I could transfer four arrays - key1, key2, key3, result, and then perform binary search on the keys, but this would take 20 iterations (2^20 = 1048576) per key. Then I'd also have delays due to concurrent memory access from each thread.
Is there a data structure optimised for parallel (O(1), ideally) multiple key lookups in CUDA?
Q: What are the bounds of the three integers? And what data is looked up?
The integer keys can be between 0 and ~75,000 currently, but may be bigger (200,000+) in the future.
For the purposes of this question, we can assume that the result is an integer between 0 and the size of the data set.
Q: Why don't you pack all three numbers into one 64bit number (21 bits per number gives you a range of 0-2,097,152). And use that to index into a sparse array?
>> A = uint64(ones(10));
>> sparse_A = sparse(A)
??? Undefined function or method 'sparse' for input arguments of type 'uint64'.
>> A = int64(ones(10));
>> sparse_A = sparse(A)
??? Undefined function or method 'sparse' for input arguments of type 'int64'.
It appears that my matlab doesn't support sparse arrays of 64-bit numbers.
In case this helps anyone else, I wrote a quick function to create a 64-bit key from three <2^21 unsigned integers:
function [key] = to_key(face)
key = uint64(bitsll(face(1), 42) + bitsll(face(2), 21) + rand(face(3),1));
end
Q: From #Dennis - why not use logical indexing?
Let's test it!
% Generate a million random integers between 0 and 1000
>> M = int32(floor(rand(10000000,4)*1000));
% Find a point to look for
>> search = M(500000,1:3)
search =
850 910 581
>> tic; idx = M(:,1)==search(1) & M(:,2)==search(2)&M(:,3)==search(3); toc;
Elapsed time is 0.089801 seconds.
>> M(idx,:)
ans =
850 910 581 726
Unfortunately this takes 89801us, which is 1632x slower than my existing solution (55us)!

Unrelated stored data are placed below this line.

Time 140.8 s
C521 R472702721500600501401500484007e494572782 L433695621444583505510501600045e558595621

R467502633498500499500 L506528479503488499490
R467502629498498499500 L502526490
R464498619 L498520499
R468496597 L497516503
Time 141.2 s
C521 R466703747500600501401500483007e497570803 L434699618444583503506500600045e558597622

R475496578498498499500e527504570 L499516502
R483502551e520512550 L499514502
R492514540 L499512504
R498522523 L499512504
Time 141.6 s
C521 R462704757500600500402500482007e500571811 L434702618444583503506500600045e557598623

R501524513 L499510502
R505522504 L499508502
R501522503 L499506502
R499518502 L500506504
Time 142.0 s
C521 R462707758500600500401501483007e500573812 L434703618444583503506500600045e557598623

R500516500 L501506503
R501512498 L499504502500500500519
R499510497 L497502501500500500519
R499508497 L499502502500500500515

It would take 2.5 hours to run this a million times!
We could try filtering M after each search:
>> tic; idx1=M(:,1)==search(1); N=M(idx1,:); idx2=N(:,2)==search(2); N2=N(idx2,:); idx3 = N2(:,3)==search(3); toc;
Elapsed time is 0.038272 seconds.
This is a little faster, but still 696x slower than using Map.
I've been thinking about this some more, and I've decided to profile the speed of re-generating some of the data on the fly from a single key lookup - it might be faster than a 3 key lookup, given the potential problems with this approach.

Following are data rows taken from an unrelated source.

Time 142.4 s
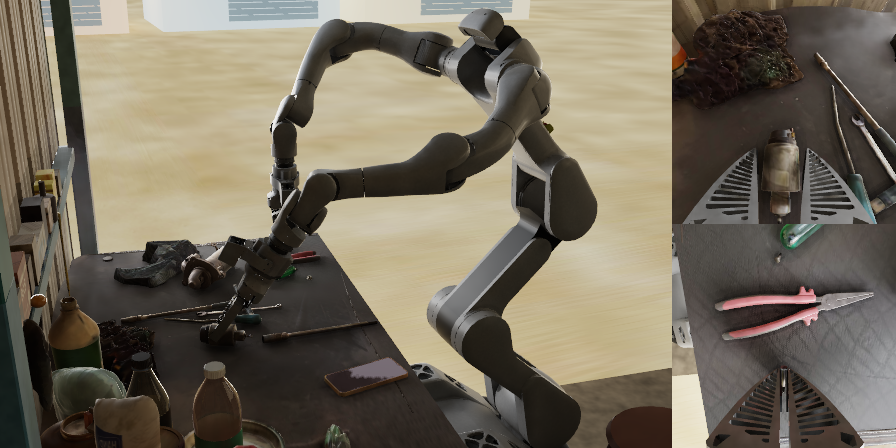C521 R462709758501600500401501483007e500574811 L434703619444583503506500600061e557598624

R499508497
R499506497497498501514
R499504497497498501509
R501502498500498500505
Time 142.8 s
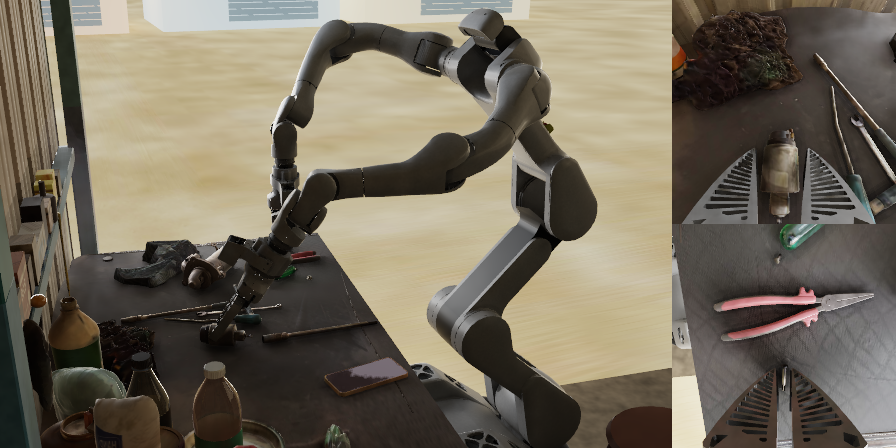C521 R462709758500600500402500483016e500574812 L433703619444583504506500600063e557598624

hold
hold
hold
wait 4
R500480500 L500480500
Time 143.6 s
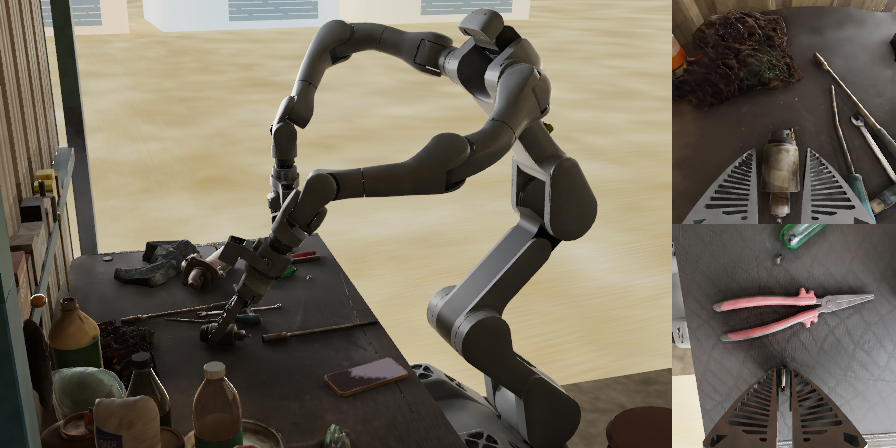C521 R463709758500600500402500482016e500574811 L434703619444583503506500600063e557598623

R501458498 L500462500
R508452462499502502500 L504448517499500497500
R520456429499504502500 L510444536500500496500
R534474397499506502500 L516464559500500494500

I'm guessing this question is related to your previous question about tetrahedron faces. I still suggest you should try the sparse storage and sparse matrix-vector multiplication for that purpose:
size(spA)
ans =
1244810 1244810
tic;
vv = spA*v;
idx = find(vv);
toc;
Elapsed time is 0.106581 seconds.
This is just timing analysis, see my previous answer about how to implement it in your case. Before you move to CUDA and do complicated stuff, check out simpler options.

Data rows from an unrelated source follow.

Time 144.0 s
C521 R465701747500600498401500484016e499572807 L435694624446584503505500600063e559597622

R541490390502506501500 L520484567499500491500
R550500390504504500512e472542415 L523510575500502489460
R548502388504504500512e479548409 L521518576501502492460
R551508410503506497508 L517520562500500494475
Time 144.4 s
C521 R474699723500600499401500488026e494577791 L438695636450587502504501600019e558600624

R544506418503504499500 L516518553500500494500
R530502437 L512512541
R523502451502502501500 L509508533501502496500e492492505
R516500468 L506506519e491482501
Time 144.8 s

Given the attention this question has already received it feels like this answer is too simple, but why don't you just do it like this:
M=[1:6; 2:7; 3:8; 4:9]'; %Some matrix that contains key 1 2 3, corresponding value is 4
idx=M(:,1)==1&M(:,2)==2&M(:,3)==3;
M(idx,4)
This should evaluate quite fast, even if M is 1 million x 4.